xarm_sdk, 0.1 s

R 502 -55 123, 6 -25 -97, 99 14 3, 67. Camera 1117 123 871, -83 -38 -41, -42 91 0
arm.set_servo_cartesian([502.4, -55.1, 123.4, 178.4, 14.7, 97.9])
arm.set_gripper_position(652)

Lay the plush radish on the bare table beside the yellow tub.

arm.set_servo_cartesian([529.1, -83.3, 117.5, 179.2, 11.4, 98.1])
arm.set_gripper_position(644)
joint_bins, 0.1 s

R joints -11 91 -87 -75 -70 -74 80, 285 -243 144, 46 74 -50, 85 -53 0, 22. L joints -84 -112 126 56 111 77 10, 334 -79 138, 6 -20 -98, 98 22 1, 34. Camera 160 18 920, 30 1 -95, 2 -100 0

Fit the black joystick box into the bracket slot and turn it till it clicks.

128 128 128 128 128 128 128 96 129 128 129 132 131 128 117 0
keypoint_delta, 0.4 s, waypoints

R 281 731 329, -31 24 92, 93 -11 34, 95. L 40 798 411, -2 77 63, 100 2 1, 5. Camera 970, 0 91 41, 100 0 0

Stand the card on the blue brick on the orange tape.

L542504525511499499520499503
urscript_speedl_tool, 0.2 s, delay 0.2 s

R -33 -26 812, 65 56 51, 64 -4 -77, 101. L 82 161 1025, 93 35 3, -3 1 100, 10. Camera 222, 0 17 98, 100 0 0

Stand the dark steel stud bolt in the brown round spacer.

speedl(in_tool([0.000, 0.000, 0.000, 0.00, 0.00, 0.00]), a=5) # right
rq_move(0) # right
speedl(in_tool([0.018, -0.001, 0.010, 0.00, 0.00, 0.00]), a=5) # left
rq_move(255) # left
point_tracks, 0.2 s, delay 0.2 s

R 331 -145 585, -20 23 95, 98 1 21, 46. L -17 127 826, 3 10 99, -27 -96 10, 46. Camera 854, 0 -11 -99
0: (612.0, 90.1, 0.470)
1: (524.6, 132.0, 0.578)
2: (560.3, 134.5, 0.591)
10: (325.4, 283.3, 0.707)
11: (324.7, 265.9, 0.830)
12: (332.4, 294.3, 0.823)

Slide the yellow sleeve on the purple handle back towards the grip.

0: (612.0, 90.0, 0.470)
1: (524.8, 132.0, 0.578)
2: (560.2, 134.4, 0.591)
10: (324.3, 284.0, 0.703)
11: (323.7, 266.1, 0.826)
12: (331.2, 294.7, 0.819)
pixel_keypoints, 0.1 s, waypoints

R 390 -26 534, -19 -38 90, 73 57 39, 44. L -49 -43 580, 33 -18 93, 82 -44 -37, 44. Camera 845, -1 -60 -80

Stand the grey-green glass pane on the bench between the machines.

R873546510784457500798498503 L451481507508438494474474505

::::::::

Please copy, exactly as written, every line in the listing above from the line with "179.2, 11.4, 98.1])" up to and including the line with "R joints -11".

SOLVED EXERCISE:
arm.set_servo_cartesian([529.1, -83.3, 117.5, 179.2, 11.4, 98.1])
arm.set_gripper_position(644)
joint_bins, 0.1 s

R joints -11 91 -87 -75 -70 -74 80, 285 -243 144, 46 74 -50, 85 -53 0, 22. L joints -84 -112 126 56 111 77 10, 334 -79 138, 6 -20 -98, 98 22 1, 34. Camera 160 18 920, 30 1 -95, 2 -100 0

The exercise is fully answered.